The movie Bull Durham did a very good job showing the superstitious side of baseball through chants over bats, breathing through one’s eyelids, chicken, and of course a garter belt where the rose goes in the front.

The movie Bull Durham did a very good job showing the superstitious side of baseball through chants over bats, breathing through one’s eyelids, chicken, and of course a garter belt where the rose goes in the front.
Photo R. Anderson

Baseball is not the only sport with superstitions. Across all level of sports there are athletes who have a lucky shirt, or other article of clothing that they cannot go onto the field of battle without.

The tradition of “playoff beards” can be considered another sport superstition that athletes employ.

The link between superstitions and sports can start at a very early age.

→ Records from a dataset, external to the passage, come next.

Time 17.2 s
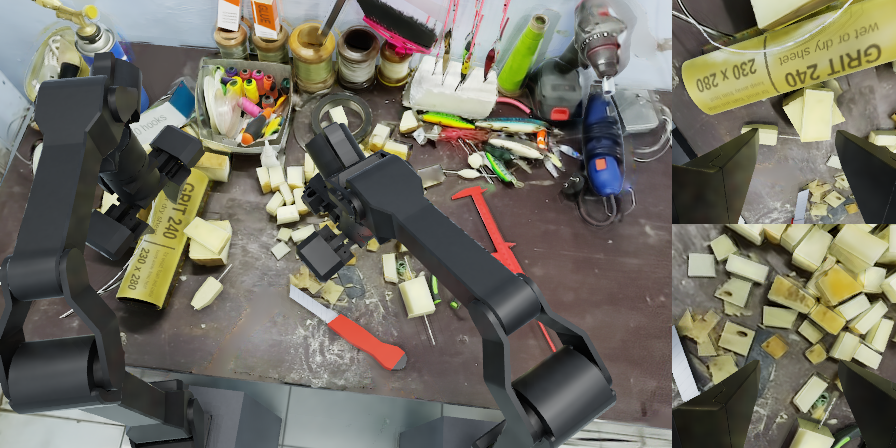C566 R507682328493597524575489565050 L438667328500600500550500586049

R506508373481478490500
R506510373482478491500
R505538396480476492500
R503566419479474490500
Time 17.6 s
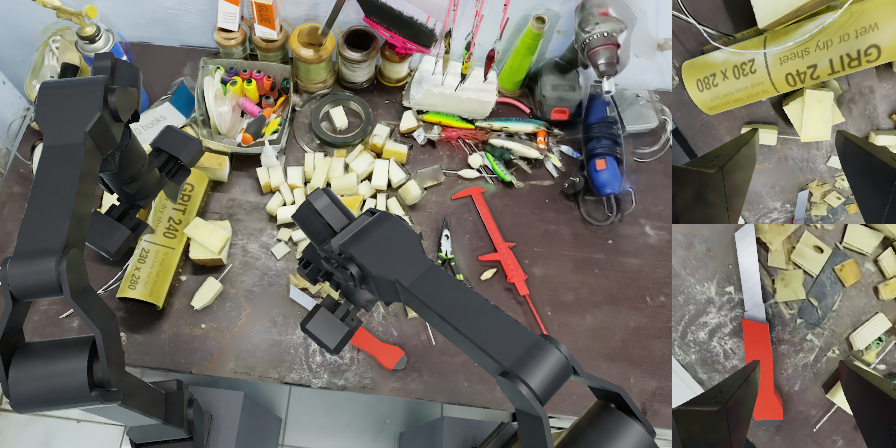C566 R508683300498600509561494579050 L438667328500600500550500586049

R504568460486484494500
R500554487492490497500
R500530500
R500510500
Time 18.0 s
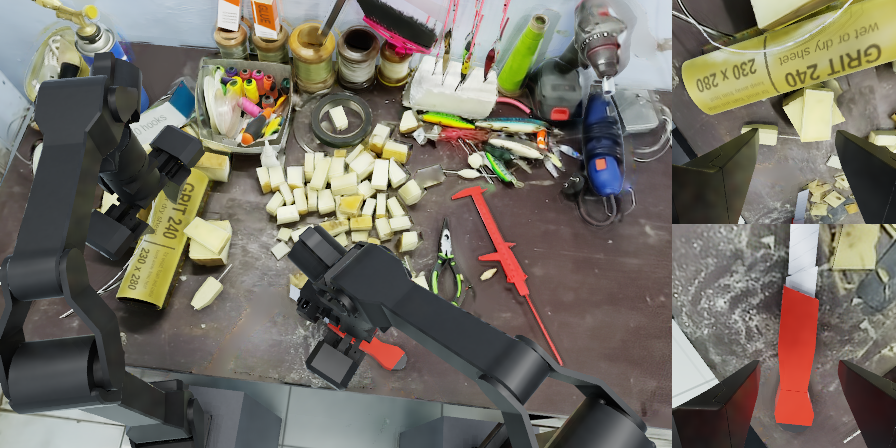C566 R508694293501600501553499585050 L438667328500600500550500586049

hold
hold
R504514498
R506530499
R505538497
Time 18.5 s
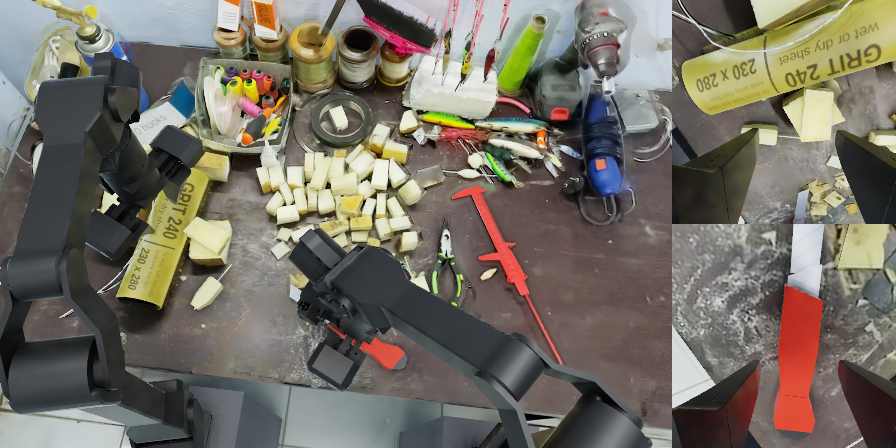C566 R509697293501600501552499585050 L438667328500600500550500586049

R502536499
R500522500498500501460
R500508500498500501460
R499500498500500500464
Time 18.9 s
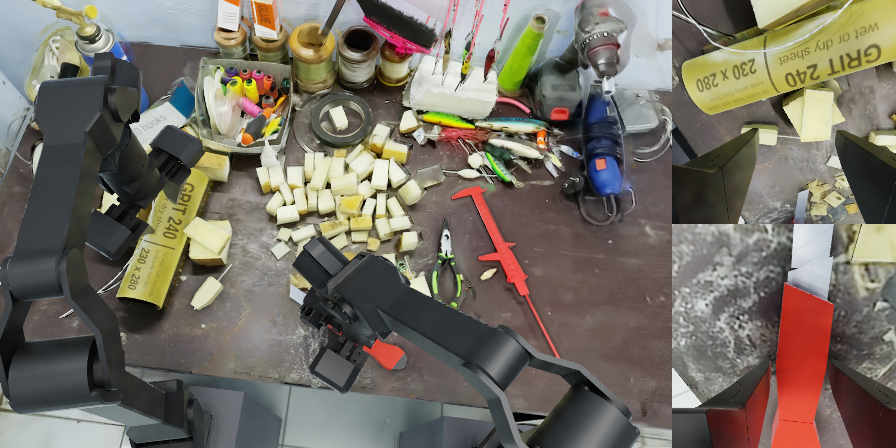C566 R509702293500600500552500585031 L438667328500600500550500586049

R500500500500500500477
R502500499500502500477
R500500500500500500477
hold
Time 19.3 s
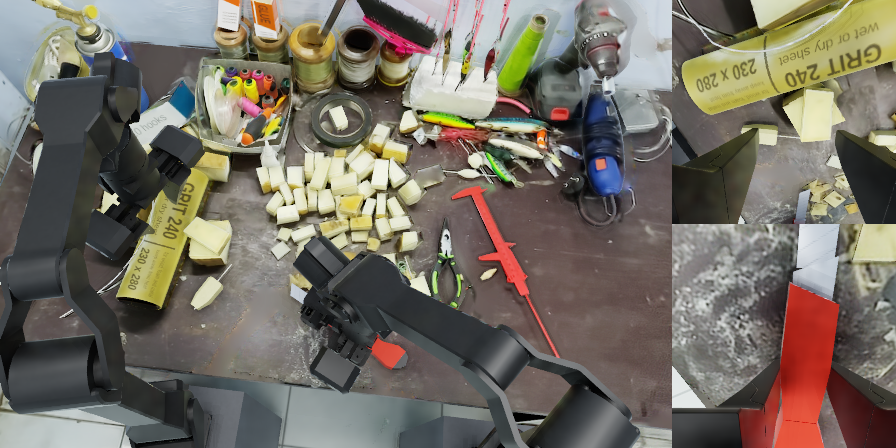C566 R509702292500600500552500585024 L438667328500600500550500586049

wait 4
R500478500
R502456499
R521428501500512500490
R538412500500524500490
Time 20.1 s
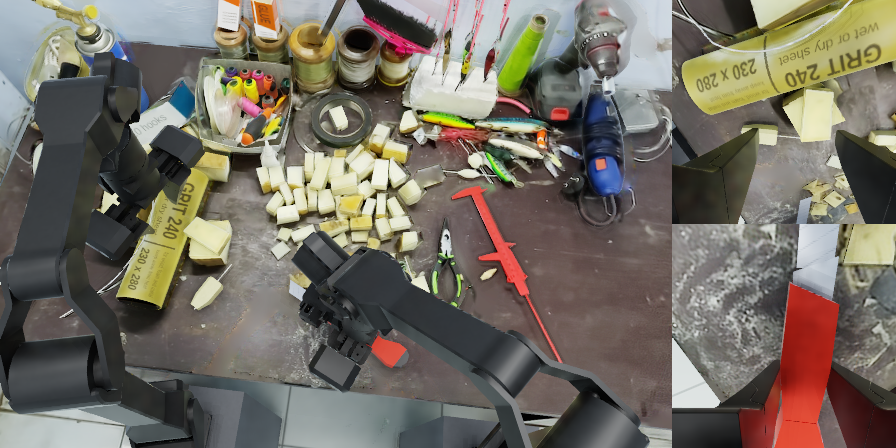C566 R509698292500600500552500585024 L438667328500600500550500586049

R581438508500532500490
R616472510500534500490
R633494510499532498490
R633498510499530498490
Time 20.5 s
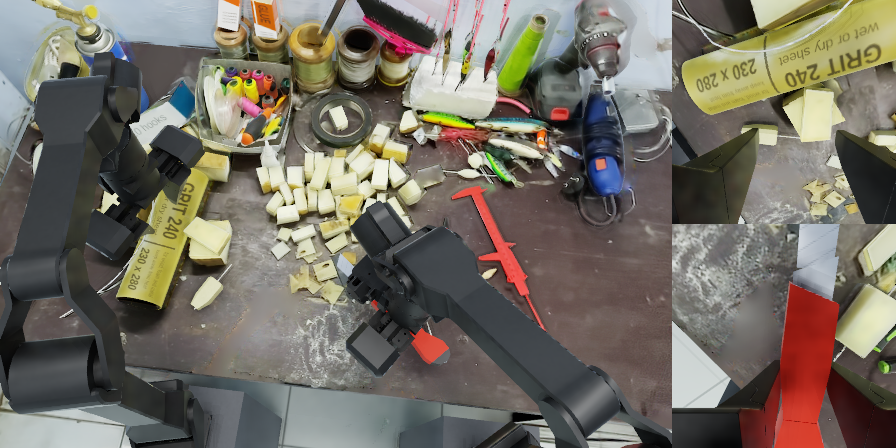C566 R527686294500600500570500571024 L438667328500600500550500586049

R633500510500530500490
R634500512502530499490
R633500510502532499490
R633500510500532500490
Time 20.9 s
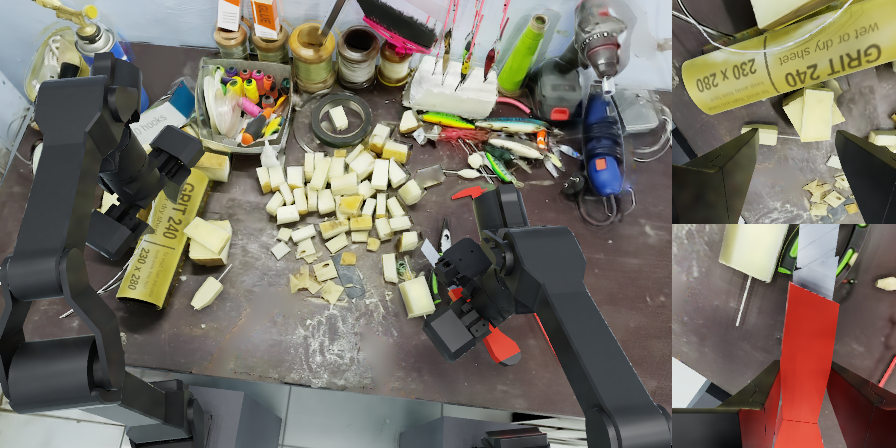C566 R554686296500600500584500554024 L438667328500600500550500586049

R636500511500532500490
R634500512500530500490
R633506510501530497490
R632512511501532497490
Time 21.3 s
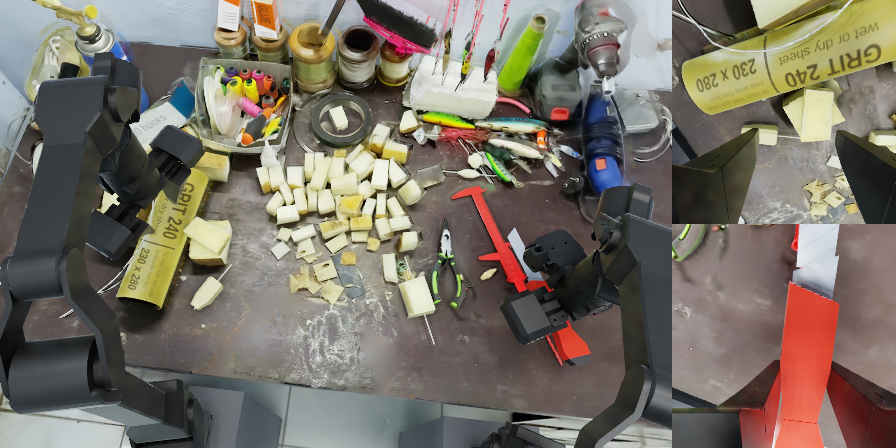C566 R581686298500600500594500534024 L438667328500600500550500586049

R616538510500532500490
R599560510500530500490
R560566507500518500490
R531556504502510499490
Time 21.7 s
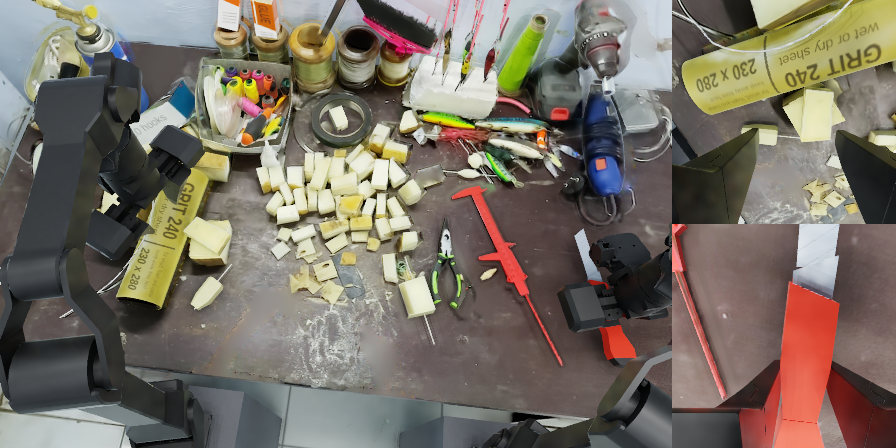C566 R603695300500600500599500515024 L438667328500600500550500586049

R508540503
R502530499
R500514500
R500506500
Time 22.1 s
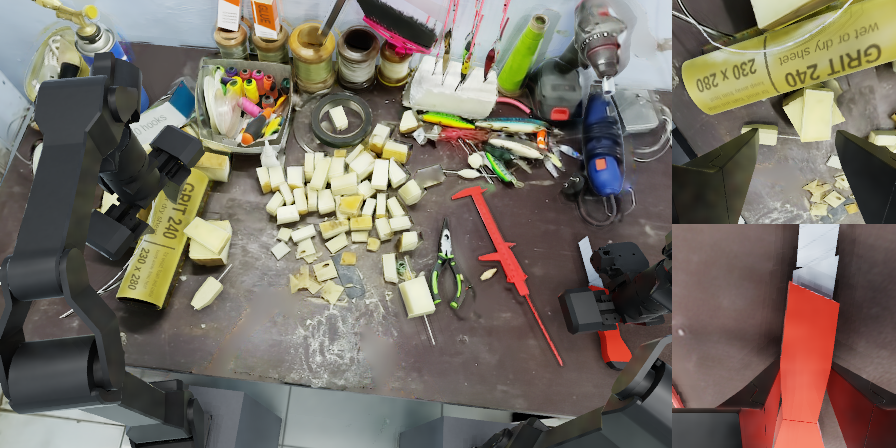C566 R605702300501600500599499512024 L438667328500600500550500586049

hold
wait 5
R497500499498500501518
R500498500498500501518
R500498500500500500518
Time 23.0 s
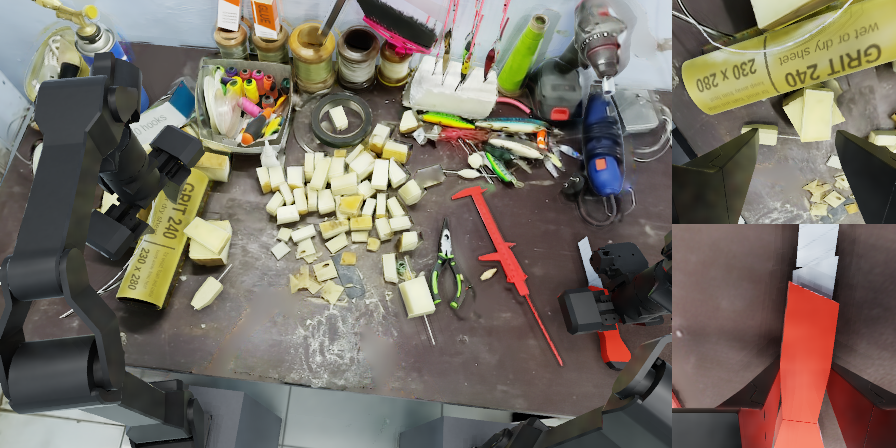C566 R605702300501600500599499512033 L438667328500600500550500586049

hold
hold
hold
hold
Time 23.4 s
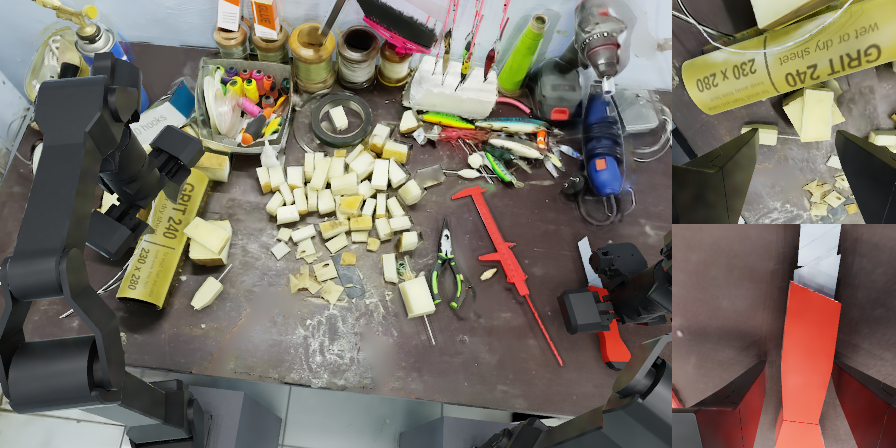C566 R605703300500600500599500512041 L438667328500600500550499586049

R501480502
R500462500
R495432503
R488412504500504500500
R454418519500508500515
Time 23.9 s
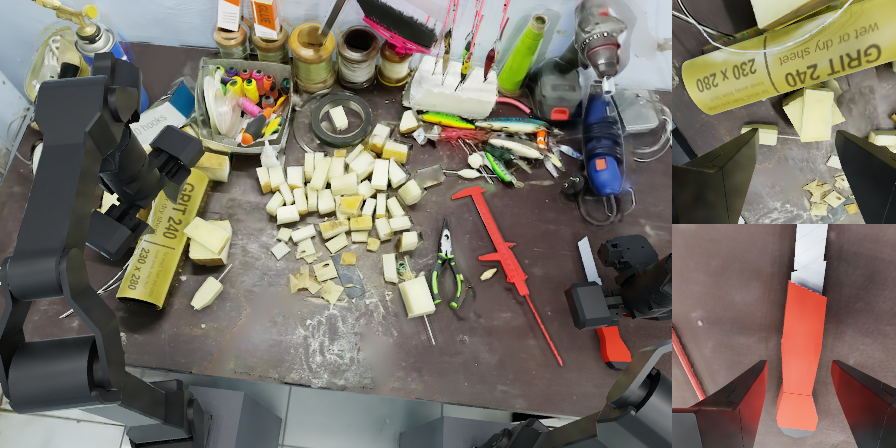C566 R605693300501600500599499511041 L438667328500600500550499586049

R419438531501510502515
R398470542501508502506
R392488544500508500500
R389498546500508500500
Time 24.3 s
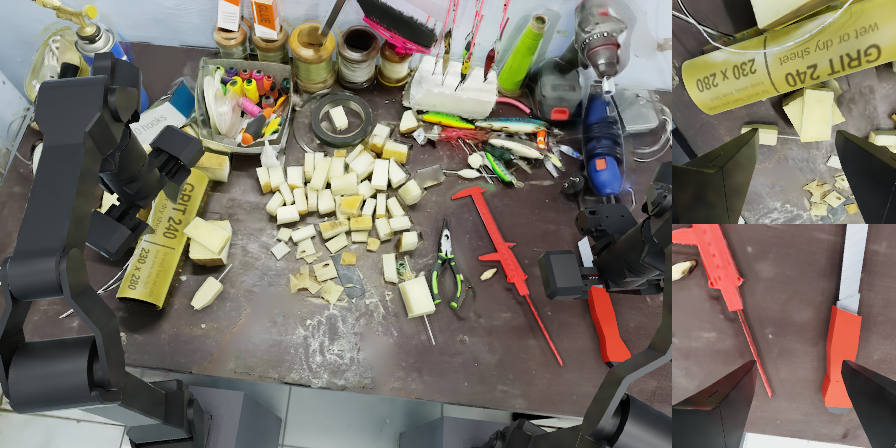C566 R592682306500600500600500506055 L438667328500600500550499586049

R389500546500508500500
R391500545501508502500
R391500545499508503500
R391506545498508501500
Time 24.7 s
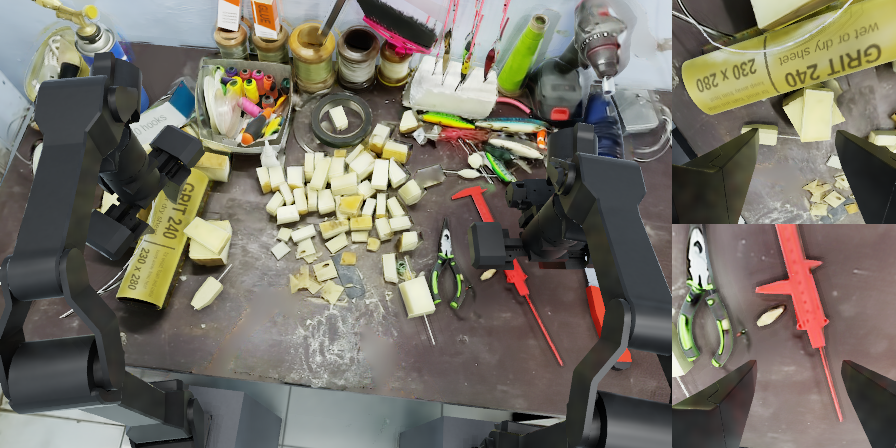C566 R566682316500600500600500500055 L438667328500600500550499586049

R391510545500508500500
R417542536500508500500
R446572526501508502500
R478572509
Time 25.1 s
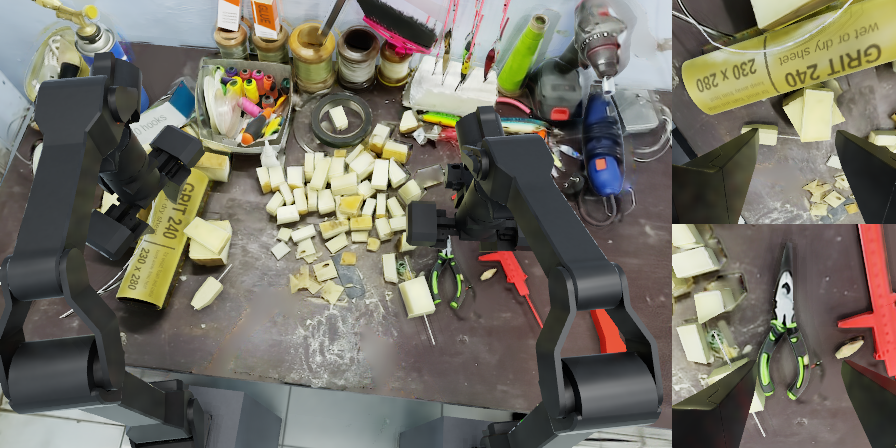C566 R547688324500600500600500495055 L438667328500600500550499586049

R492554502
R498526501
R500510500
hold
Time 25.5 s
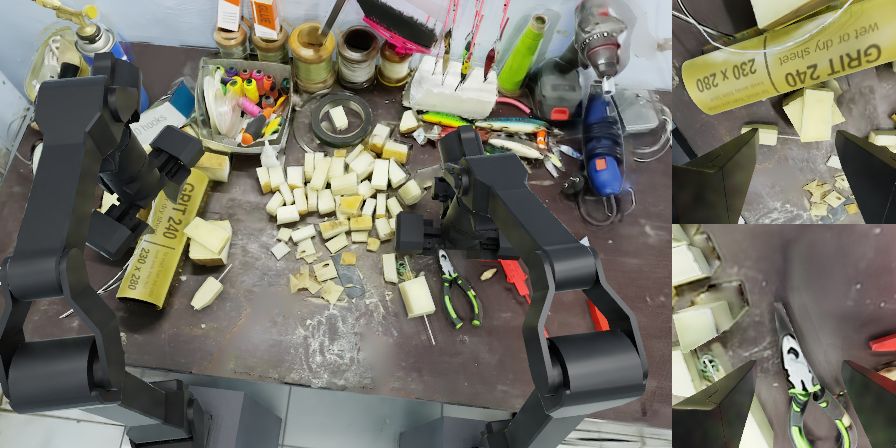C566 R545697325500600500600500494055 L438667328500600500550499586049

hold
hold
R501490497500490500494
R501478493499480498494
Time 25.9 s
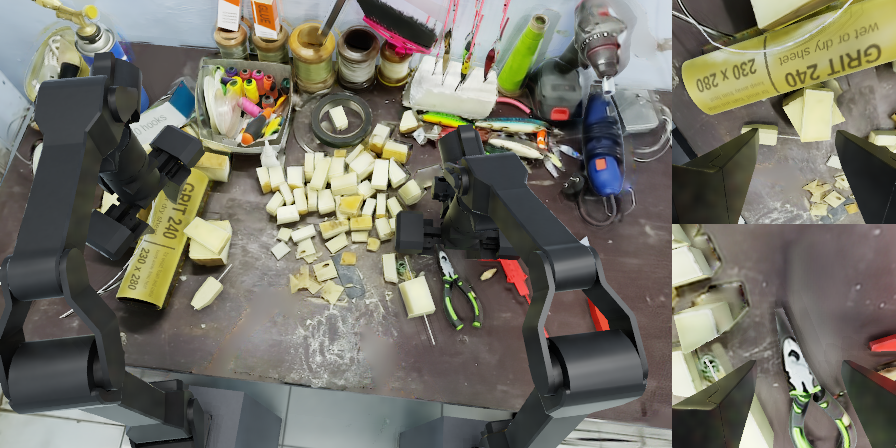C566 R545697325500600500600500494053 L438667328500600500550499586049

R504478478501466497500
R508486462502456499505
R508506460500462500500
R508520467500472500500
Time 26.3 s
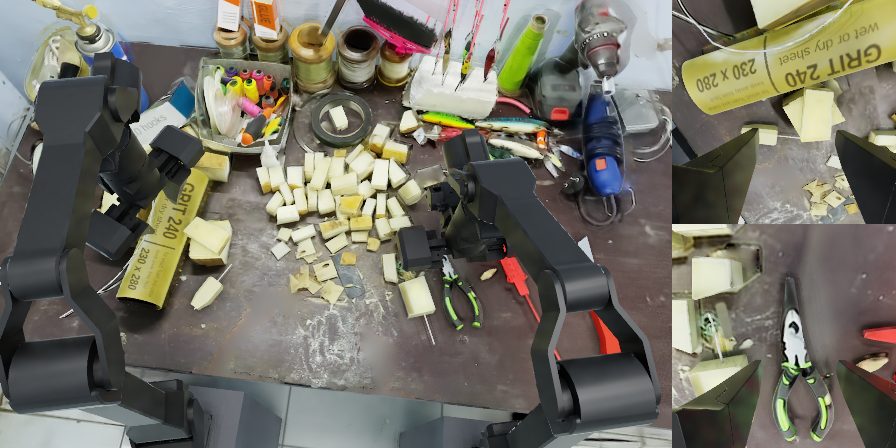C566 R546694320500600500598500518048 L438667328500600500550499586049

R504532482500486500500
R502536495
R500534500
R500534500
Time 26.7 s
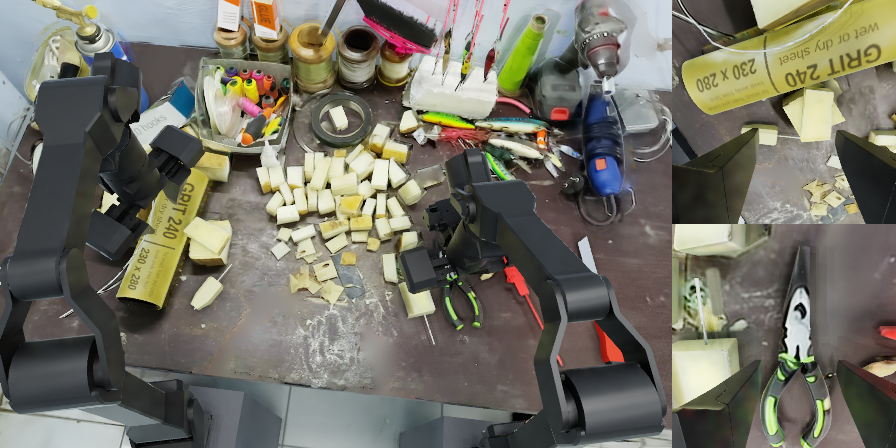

Back in high school I did a feature article on the goalie of my school’s woman’s soccer team, who attributed her on-field success to a lucky argyle sock that she wore during every game.

Granted it was not a pair of socks but one single sock that took over when her “magic shoes” fell ill.

Throughout my career, I have been around many other superstitious athletes, and I am sure I will meet many more. To date though a single “lucky” Argyle sock has been the most memorable superstition I have encountered.

On this Friday the 13th beware of those around you who are extra cautious of their surroundings and if you find yourself short one Argyle sock in the wash, I have a pretty good idea where it might have run off to.

Now if you’ll excuse me, I am going to see if I can find a black cat while walking under a ladder and holding a broken mirror while stepping on all of the sidewalk cracks I can find.